From Dr Johnson to Elmore Leonard, there have always been great, prolific writers who give hackery a good name

Last month I met and interviewed Terry Pratchett, on the occasion of him being awarded an honorary doctorate by the University of Bradford. By way of breaking the ice, I told him that he'd done good, for a former hack – a reference to Pratchett's early days as a local newspaper reporter.

"I'm still a hack," the Discworld author insisted, with no small measure of pride, and a pinch of defiance.

If we take the original definition of hack – writers who could churn out anything, for money and at short notice – then perhaps Pratchett is right.
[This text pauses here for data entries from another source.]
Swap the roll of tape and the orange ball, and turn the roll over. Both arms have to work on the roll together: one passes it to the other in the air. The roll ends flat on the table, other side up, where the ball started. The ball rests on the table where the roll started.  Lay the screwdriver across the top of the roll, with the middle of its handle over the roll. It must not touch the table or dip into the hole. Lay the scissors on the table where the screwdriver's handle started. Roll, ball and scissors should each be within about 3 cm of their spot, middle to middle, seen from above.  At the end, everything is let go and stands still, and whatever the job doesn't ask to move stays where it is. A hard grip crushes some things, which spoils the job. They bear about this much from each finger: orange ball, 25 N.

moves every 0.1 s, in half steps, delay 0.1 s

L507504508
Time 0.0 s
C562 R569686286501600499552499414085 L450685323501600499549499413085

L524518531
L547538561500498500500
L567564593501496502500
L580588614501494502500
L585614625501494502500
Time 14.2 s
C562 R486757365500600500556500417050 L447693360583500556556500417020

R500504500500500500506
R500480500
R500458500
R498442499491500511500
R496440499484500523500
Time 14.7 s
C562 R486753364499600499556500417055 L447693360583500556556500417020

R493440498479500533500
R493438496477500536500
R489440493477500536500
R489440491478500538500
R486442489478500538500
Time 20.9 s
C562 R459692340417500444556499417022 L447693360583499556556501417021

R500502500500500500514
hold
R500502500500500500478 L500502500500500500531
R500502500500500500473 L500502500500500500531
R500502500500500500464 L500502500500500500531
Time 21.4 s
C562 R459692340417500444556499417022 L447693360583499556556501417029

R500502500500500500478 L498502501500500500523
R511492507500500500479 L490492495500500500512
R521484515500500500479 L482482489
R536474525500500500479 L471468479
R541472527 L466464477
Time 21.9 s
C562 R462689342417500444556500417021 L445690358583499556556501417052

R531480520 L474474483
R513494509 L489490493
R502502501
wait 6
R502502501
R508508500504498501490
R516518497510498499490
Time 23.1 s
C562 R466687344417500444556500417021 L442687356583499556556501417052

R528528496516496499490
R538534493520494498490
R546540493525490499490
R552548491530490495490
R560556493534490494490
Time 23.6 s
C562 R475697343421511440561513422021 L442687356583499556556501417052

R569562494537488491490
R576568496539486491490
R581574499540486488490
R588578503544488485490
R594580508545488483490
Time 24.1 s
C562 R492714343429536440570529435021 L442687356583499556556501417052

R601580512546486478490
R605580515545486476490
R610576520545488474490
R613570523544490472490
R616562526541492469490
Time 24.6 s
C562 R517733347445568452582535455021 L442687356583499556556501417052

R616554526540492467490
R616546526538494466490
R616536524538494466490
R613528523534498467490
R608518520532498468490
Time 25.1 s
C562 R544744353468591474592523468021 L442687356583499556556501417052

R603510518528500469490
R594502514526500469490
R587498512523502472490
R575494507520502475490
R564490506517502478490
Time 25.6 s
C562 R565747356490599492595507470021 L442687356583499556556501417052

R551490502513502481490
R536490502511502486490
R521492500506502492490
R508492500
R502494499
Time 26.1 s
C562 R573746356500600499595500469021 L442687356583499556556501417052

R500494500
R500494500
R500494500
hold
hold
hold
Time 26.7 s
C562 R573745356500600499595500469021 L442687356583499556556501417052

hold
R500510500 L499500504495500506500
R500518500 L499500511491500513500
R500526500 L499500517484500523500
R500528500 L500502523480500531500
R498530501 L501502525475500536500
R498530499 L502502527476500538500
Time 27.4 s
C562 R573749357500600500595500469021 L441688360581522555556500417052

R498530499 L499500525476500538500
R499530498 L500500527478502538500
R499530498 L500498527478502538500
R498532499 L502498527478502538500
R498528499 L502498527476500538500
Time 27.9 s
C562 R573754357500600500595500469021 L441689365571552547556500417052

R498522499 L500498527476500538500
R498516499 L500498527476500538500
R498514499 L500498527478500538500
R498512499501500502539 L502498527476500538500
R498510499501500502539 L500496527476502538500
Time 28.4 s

He's been writing novels since 1971, chalking up 32 books in his comic fantasy Discworld series, plus several more unrelated novels, picture books for children and non-fiction books.

But the term "hack" carries with it pejorative connotations, intimating as it does that the writing in question has been done for money rather than any loftier ambitions of art. Samuel Johnson, of course, famously said that no man but a blockhead ever wrote, except for money, and that great man of British letters has managed to avoid accusations of hackery.

And which among our leading literary lights today writes purely for the love of it? All those hardy souls toiling at the coalface of small-press publishing and payment-by-copies lit magazines, perhaps, but they are hardly names that get bandied across the breakfast table.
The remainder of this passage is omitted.